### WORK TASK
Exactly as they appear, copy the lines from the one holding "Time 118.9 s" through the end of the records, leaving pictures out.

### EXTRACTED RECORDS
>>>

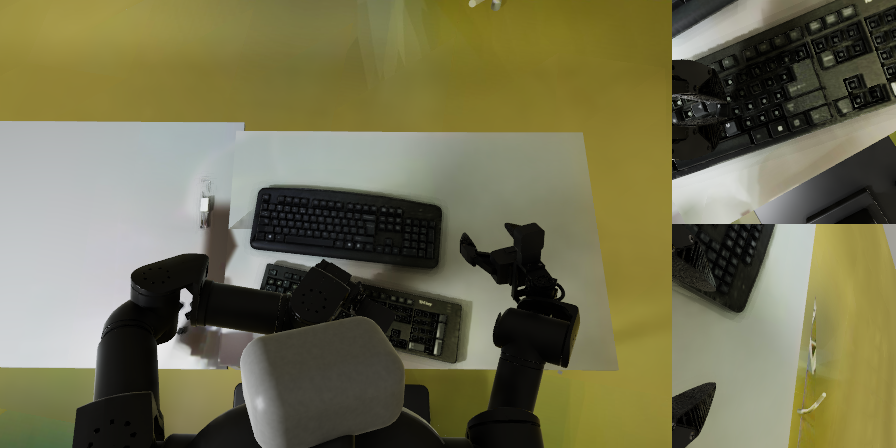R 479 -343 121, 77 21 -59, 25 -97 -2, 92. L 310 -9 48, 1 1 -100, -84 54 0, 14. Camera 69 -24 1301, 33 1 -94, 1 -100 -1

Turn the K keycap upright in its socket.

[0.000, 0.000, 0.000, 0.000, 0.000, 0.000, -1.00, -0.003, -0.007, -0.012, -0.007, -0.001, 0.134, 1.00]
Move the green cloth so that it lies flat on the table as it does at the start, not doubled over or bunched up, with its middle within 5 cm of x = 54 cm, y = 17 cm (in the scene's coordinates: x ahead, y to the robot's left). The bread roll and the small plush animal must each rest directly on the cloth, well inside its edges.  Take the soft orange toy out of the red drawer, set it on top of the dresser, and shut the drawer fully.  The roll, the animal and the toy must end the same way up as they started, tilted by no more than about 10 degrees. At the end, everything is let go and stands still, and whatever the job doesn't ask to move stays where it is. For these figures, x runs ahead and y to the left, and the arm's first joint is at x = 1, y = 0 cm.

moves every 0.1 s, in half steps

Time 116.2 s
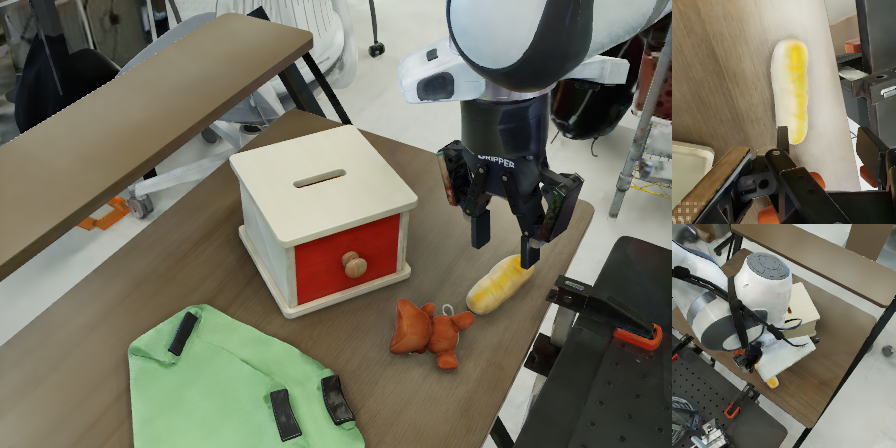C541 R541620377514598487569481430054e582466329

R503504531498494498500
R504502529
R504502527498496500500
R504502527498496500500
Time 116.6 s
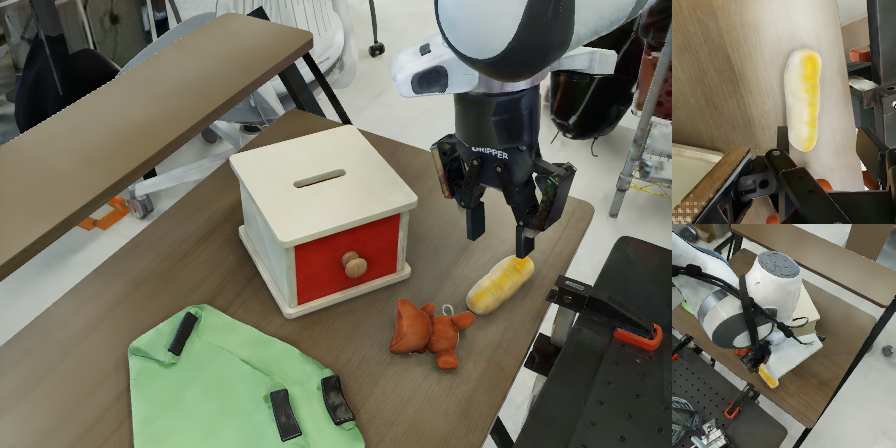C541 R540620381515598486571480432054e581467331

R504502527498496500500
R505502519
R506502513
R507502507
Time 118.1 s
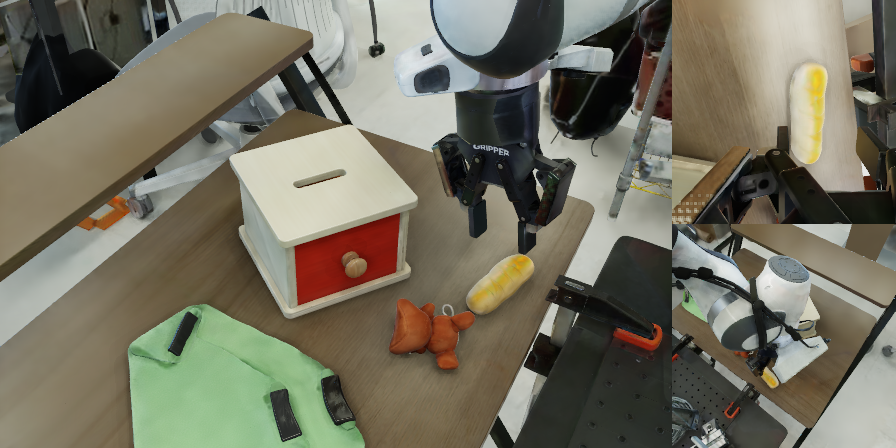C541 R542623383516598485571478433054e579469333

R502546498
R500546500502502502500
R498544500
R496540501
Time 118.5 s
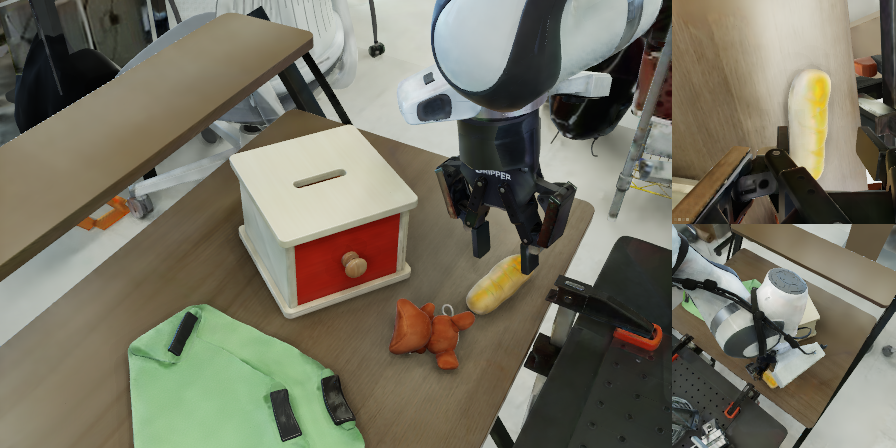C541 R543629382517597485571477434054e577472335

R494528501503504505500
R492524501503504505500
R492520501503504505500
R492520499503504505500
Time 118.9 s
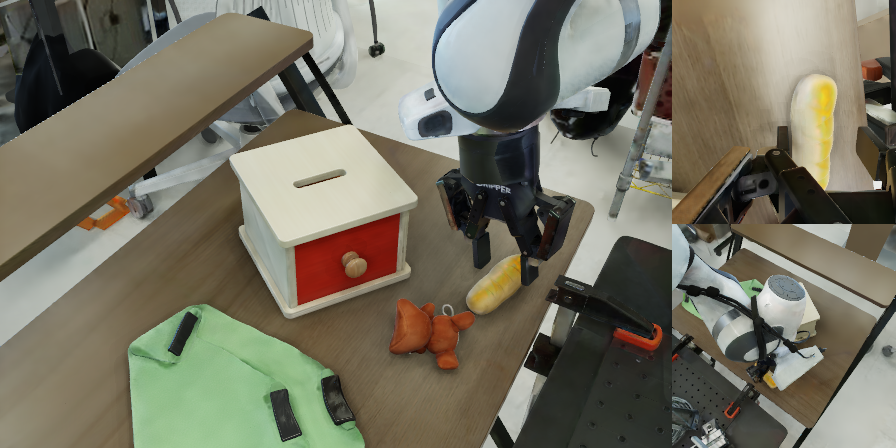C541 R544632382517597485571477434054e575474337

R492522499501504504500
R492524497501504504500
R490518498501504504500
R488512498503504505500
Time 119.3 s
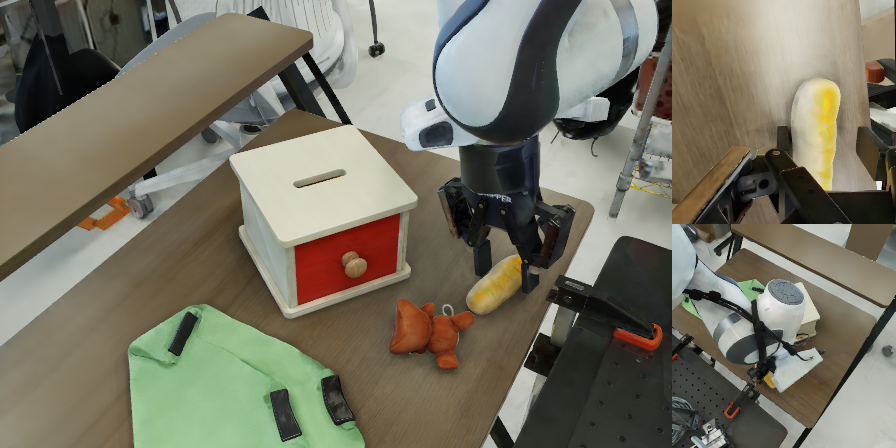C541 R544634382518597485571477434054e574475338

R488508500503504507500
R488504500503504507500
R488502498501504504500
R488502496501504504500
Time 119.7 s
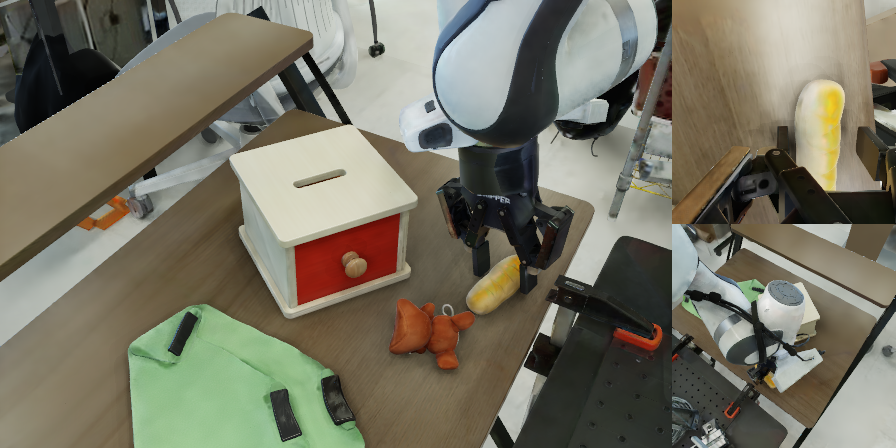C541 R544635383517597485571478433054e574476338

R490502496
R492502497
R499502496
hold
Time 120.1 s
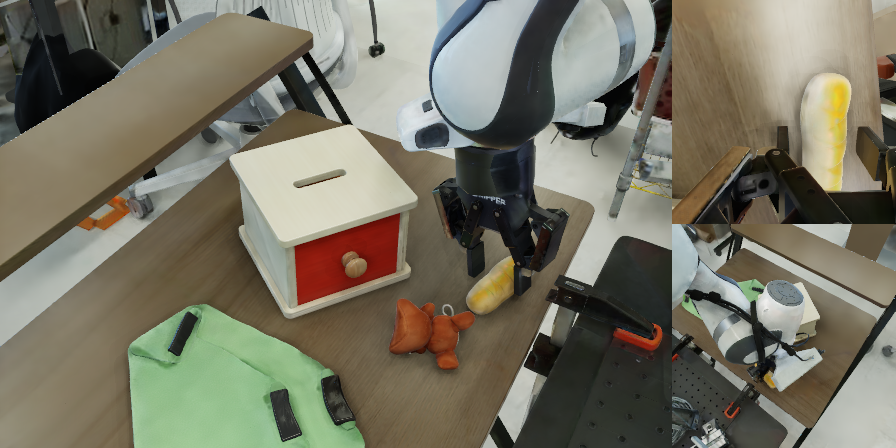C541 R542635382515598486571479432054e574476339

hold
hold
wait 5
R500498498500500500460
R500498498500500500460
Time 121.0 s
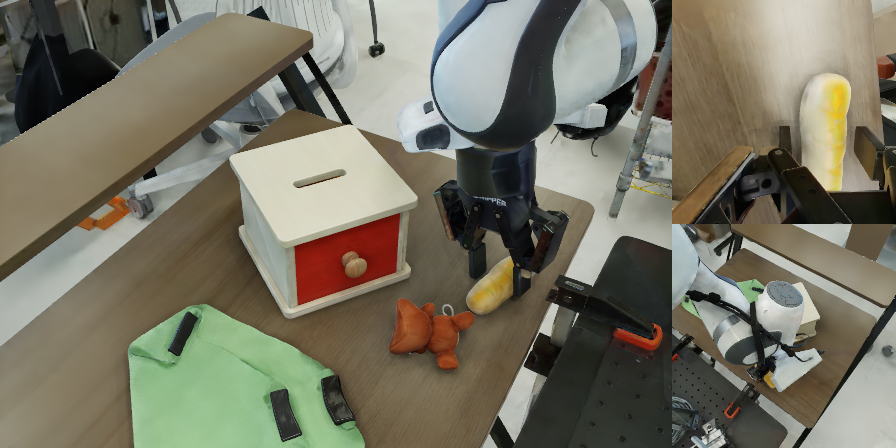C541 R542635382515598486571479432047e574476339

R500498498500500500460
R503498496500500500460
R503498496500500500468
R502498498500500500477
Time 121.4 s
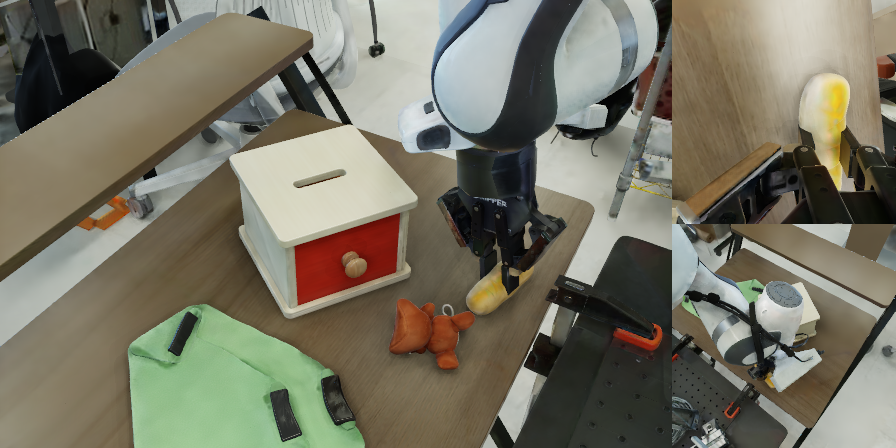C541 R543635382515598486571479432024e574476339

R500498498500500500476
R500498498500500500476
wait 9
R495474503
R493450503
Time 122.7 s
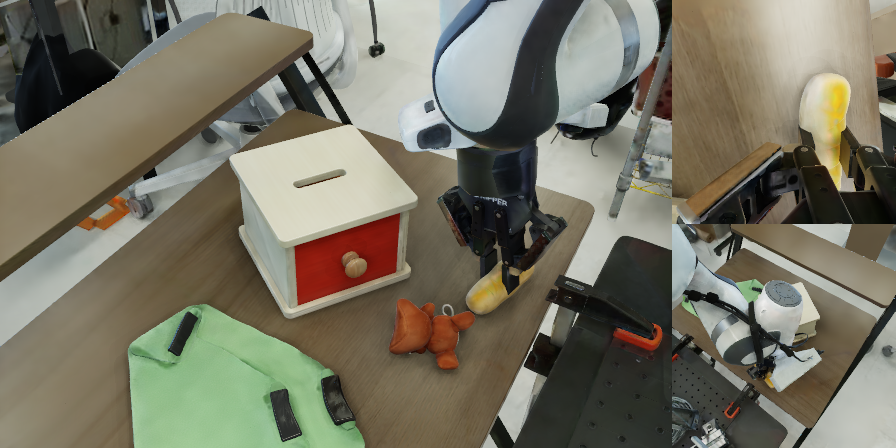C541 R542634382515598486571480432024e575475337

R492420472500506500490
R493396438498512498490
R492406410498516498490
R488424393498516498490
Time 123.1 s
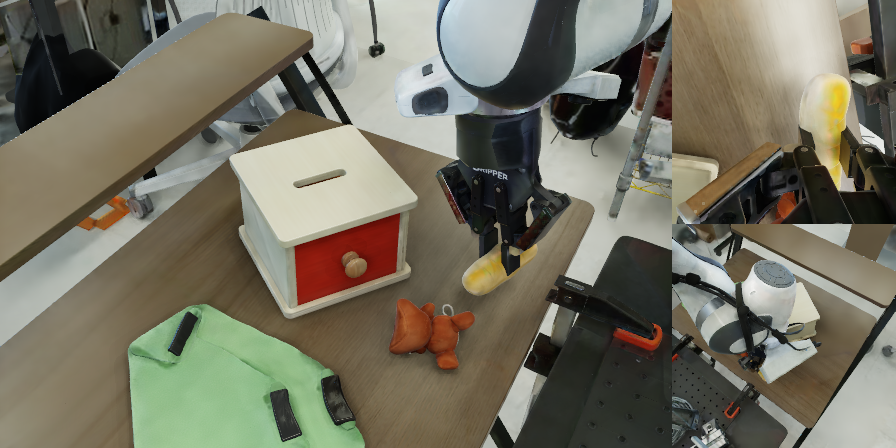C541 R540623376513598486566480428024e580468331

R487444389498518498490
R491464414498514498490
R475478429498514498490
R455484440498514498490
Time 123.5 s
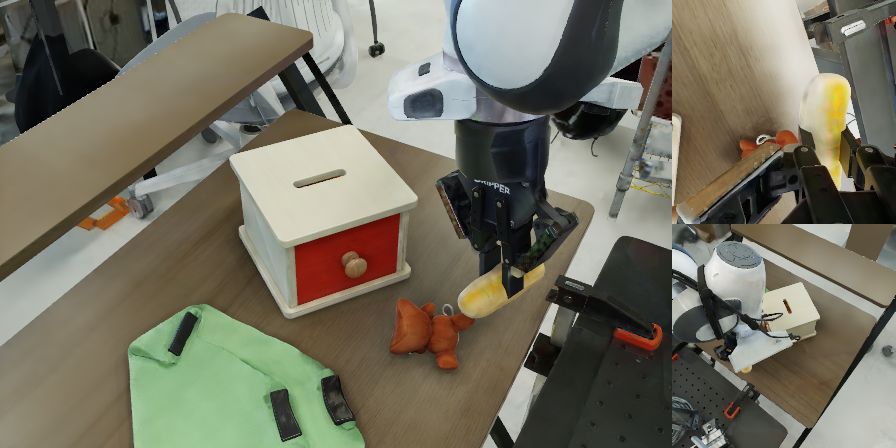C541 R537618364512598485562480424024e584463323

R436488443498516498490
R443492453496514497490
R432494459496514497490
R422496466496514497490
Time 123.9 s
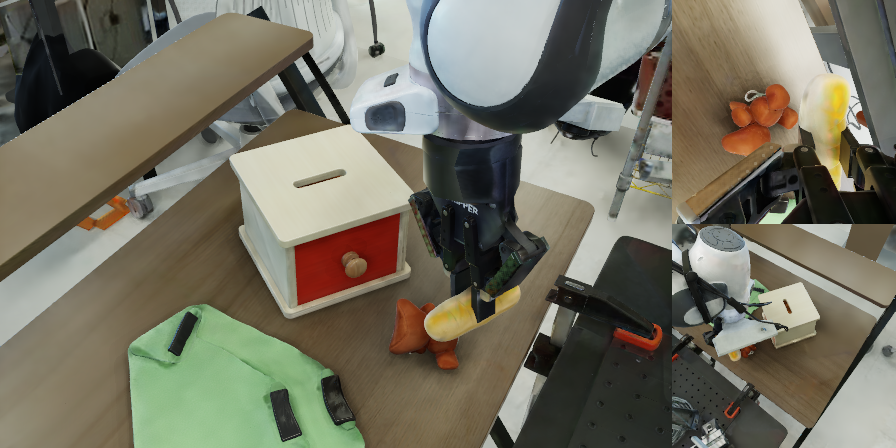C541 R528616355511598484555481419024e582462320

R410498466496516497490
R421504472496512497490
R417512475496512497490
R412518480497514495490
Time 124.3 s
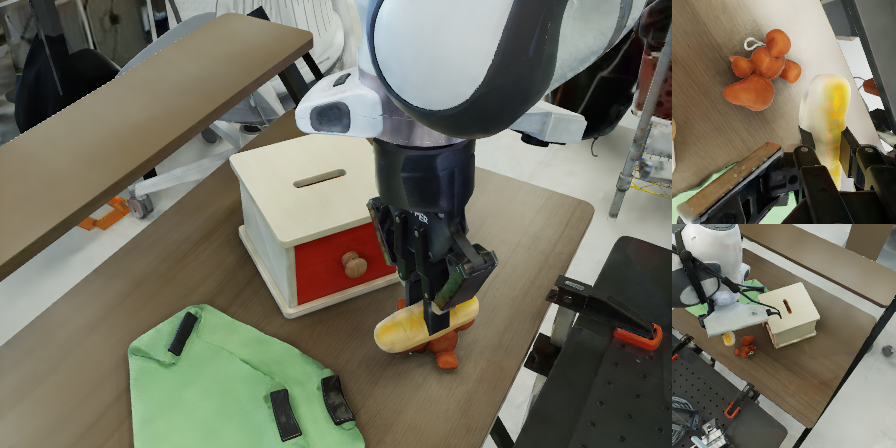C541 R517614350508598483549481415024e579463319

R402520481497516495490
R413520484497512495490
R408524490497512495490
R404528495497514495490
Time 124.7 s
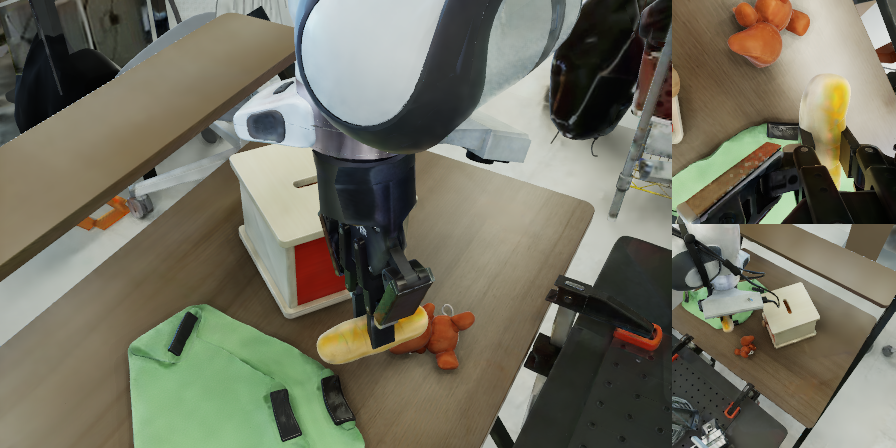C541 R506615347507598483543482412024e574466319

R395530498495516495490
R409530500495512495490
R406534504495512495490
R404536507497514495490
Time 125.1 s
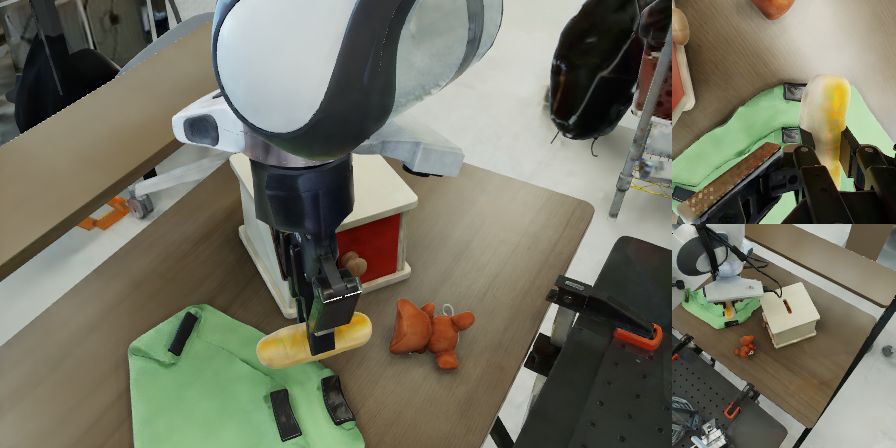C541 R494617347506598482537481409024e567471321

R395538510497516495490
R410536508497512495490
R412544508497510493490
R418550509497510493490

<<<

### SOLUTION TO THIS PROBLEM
Time 118.9 s
C541 R544632382517597485571477434054e575474337

R492522499501504504500
R492524497501504504500
R490518498501504504500
R488512498503504505500
Time 119.3 s
C541 R544634382518597485571477434054e574475338

R488508500503504507500
R488504500503504507500
R488502498501504504500
R488502496501504504500
Time 119.7 s
C541 R544635383517597485571478433054e574476338

R490502496
R492502497
R499502496
hold
Time 120.1 s
C541 R542635382515598486571479432054e574476339

hold
hold
wait 5
R500498498500500500460
R500498498500500500460
Time 121.0 s
C541 R542635382515598486571479432047e574476339

R500498498500500500460
R503498496500500500460
R503498496500500500468
R502498498500500500477
Time 121.4 s
C541 R543635382515598486571479432024e574476339

R500498498500500500476
R500498498500500500476
wait 9
R495474503
R493450503
Time 122.7 s
C541 R542634382515598486571480432024e575475337

R492420472500506500490
R493396438498512498490
R492406410498516498490
R488424393498516498490
Time 123.1 s
C541 R540623376513598486566480428024e580468331

R487444389498518498490
R491464414498514498490
R475478429498514498490
R455484440498514498490
Time 123.5 s
C541 R537618364512598485562480424024e584463323

R436488443498516498490
R443492453496514497490
R432494459496514497490
R422496466496514497490
Time 123.9 s
C541 R528616355511598484555481419024e582462320

R410498466496516497490
R421504472496512497490
R417512475496512497490
R412518480497514495490
Time 124.3 s
C541 R517614350508598483549481415024e579463319

R402520481497516495490
R413520484497512495490
R408524490497512495490
R404528495497514495490
Time 124.7 s
C541 R506615347507598483543482412024e574466319

R395530498495516495490
R409530500495512495490
R406534504495512495490
R404536507497514495490
Time 125.1 s
C541 R494617347506598482537481409024e567471321

R395538510497516495490
R410536508497512495490
R412544508497510493490
R418550509497510493490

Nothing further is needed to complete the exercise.